Pasukan Belanda terus mengejar dan menyerang, satu granat tangan dilemparkan ke arah prajurit Indonesia dan mengenai beberapa prajurit, namun tak seberapa parah, untungnya di depan ada kali yang melintang. Rombongan terus bergerak ke arah kali, sambil menembaki Belanda yang mengejar di belakang. Belanda terus membombardir dengan senjata bren, senjata dengan peluru yang sangat banyak dimuntahkan dalam satu waktu.
Cipto tetap gigih membawa tandu sambil terus menyebrangi sungai, dia sudah tak peduli apapun, ingatannya hanya kepada tugas dan anak perempuannya, Galuh. Bren Belanda terus menyerang tiada henti, beberapa prajurit berhasil melintasi kali dan sudah kembali memasuki hutan meskipun beberapa menjadi mayat di pinggiran kali. Dan beruntung, Belanda enggan memasuki hutan karena mengira mungkin ini jebakan.Â
"Istirahat dahulu, kita berhenti disini". Rombongan pun menghentikan langkah mereka di pohon beringin yang lebat, sesaat mereka aman beristirahat di balik beringin yang menutupi segala pandangan dari arah kali tadi.Â
Setelah suasana dirasa aman, Panglima mulai keluar dari tandu, ia ingin menghitung berapa sisa prajurit yang selamat dari pertempuran tadi. Panglima berjalan berkeliling dan melihat para prajurit yang terduduk kelelahan. Namun dia tidak menyadari bahwa dibelakangnya ada satu jari sedang menarik pisau dari balik sabuk prajurit.
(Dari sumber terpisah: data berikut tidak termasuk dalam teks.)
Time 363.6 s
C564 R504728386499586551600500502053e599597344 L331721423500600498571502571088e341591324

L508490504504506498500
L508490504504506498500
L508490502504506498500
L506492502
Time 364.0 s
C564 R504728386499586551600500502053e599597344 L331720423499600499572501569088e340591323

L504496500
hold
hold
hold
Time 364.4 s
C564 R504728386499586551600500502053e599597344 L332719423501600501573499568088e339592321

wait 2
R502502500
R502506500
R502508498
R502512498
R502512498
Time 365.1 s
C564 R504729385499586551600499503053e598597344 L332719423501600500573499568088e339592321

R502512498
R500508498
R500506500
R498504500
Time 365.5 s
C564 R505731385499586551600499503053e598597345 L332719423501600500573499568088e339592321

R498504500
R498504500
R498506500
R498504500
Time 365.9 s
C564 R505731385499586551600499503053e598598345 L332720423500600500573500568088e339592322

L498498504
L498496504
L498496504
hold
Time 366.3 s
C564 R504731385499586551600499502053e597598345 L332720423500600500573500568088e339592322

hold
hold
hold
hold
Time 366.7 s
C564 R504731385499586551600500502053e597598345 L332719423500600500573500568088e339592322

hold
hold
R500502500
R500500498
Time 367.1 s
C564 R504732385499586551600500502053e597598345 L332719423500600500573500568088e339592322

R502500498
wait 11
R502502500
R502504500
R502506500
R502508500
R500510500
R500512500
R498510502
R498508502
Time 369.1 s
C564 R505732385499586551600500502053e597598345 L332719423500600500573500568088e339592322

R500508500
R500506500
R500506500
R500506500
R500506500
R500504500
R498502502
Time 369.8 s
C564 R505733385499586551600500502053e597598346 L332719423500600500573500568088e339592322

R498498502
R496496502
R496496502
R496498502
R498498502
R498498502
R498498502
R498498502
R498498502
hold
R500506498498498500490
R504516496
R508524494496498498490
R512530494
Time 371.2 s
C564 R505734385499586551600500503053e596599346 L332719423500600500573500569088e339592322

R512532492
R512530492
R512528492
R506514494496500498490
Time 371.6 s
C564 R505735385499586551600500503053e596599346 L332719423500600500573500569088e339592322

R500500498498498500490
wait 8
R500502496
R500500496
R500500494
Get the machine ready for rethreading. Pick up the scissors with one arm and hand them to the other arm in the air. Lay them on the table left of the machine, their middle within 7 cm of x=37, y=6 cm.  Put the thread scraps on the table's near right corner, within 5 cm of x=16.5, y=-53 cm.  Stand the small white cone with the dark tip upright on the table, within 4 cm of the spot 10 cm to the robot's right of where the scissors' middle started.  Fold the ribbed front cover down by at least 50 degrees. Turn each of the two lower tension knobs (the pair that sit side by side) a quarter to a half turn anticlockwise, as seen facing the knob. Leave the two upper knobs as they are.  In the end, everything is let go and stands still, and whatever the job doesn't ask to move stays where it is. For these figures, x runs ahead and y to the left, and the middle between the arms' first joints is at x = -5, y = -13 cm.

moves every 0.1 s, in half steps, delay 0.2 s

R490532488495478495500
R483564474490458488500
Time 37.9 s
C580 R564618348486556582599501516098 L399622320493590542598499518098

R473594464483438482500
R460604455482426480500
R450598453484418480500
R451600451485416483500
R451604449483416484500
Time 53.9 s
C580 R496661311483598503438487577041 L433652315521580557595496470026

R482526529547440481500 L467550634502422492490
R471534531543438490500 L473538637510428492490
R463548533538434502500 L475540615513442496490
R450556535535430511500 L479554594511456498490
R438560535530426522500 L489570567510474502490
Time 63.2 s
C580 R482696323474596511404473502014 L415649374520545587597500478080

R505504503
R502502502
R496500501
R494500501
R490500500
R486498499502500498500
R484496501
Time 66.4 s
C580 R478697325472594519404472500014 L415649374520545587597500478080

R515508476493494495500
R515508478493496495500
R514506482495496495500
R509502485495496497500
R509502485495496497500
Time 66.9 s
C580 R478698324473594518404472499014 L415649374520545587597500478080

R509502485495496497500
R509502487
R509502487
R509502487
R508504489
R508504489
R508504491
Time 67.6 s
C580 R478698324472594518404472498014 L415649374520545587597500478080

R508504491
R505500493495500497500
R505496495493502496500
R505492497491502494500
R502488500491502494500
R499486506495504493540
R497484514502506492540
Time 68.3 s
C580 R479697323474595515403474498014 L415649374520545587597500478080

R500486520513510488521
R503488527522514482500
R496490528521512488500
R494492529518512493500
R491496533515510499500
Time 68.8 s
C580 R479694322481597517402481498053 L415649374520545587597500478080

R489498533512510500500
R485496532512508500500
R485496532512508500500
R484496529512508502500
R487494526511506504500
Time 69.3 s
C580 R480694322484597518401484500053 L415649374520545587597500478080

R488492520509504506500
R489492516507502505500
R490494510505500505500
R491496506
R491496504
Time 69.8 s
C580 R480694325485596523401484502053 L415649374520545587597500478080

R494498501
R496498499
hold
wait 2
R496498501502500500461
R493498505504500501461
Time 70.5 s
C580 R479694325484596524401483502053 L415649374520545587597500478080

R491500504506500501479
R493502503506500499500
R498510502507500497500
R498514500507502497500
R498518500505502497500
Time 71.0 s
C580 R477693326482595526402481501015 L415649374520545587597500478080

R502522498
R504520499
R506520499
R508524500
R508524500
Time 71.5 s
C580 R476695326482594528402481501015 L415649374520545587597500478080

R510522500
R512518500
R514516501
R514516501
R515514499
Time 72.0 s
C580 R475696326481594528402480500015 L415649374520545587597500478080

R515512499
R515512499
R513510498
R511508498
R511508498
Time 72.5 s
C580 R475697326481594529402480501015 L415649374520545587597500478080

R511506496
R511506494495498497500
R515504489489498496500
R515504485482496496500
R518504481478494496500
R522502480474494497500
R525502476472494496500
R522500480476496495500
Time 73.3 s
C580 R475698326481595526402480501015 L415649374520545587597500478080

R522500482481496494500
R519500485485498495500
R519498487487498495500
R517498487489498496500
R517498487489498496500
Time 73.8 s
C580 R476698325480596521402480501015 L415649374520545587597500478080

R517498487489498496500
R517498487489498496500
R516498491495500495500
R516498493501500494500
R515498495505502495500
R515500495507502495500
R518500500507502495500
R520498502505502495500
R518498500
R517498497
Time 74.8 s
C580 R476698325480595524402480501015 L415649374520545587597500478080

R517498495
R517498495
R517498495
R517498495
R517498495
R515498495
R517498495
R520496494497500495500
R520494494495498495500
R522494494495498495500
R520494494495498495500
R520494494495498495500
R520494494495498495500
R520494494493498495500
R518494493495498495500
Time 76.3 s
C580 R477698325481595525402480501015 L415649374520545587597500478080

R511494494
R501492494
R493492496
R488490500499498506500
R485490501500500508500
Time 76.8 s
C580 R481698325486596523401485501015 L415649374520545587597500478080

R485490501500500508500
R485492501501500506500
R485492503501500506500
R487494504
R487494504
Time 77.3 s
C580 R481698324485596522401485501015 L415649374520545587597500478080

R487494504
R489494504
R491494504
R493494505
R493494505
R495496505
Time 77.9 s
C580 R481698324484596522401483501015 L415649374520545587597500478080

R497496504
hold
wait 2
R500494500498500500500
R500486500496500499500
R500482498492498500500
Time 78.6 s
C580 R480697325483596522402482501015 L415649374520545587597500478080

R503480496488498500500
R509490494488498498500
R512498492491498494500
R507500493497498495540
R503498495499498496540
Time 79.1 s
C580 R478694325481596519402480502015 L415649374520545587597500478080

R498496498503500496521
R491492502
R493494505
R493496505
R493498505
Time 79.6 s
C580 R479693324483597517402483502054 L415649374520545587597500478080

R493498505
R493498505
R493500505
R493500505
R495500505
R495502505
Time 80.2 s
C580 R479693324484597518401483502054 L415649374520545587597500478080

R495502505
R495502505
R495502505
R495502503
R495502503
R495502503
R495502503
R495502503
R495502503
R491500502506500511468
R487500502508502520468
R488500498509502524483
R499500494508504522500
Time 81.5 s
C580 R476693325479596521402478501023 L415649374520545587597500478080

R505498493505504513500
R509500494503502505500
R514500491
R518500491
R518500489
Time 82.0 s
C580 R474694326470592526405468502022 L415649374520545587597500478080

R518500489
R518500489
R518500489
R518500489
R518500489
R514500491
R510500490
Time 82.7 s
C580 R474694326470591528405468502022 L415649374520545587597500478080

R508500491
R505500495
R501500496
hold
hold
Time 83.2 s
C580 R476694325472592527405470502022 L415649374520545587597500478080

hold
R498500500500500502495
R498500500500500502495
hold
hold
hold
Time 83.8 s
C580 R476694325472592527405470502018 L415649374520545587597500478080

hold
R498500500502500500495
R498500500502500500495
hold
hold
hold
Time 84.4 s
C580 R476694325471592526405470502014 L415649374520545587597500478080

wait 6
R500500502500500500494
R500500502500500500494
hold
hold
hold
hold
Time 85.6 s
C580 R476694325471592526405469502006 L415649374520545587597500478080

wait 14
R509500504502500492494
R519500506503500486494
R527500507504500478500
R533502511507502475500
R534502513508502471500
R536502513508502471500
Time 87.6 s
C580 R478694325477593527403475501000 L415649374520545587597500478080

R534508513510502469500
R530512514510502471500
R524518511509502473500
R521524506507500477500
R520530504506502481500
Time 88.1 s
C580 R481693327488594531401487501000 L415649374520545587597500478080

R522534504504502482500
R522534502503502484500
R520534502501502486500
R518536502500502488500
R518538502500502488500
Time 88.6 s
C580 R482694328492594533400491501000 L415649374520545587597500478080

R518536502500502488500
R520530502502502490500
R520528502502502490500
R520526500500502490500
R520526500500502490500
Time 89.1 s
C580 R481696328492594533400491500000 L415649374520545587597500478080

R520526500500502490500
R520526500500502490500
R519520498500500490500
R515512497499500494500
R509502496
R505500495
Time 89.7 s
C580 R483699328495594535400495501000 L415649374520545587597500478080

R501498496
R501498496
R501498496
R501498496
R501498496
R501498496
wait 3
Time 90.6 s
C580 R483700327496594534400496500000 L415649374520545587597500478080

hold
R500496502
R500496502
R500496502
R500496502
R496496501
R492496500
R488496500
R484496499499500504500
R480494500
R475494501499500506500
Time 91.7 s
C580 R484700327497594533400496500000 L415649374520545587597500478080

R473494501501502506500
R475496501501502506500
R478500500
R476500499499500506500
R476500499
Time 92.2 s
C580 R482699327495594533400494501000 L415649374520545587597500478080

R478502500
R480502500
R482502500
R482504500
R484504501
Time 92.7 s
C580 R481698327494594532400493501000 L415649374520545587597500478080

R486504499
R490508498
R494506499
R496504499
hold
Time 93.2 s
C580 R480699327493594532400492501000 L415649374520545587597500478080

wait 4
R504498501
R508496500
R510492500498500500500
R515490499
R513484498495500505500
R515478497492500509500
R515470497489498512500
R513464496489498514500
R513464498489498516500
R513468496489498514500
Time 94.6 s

Dengan satu gerakan, prajurit tersebut trengginas menyerang dari belakang, tangan kirinya menelikung tangan dan tangan kanannya menodongkan pisau ke leher panglima.
"Menyerahlah panglima, maaf kalau aku sedikit kasar, tapi inilah tugasku"
"Cipto, apa yang kau lakukan?" teriak Babon demi melihat kawannya menjadi nekat menyerang panglima. Beberapa prajurit lain dengan sigap langsung mengambil senjata mereka.
"Aku muak dengan segala omong kosong perjuangan, tak ada yang bisa meninggikan derajat hidup kita! kau dengar itu? hah!" teriak Cipto seperti kesetanan.
"Ini sudah berakhir, aku muak dengan ini semua, aku mendapat jaminan dari negeri Belanda, kita bisa hidup enak disana Babon, ikutlah denganku!"
"Kau sinting"
Tapi Cipto sudah gelap mata, dia menyeret tubuh panglima yang kurus kembali menuju kali, berniat untuk diserahkan hidup-hidup kepada Belanda. Namun naas, ketika menyeret tubuh panglima, kaki panglima dengan sengaja menyangkutkan diri pada akar pohon beringin yang muncul di permukaan tanah. Cipto tak bisa menjaga keseimbangan dan terjatuh. Sedetik menyentuh tanah, Panglima dengan kesigapan ala tentara langsung bangkit berdiri lagi dengan posisi tubuh yang berbeda dari ketika keluar tandu.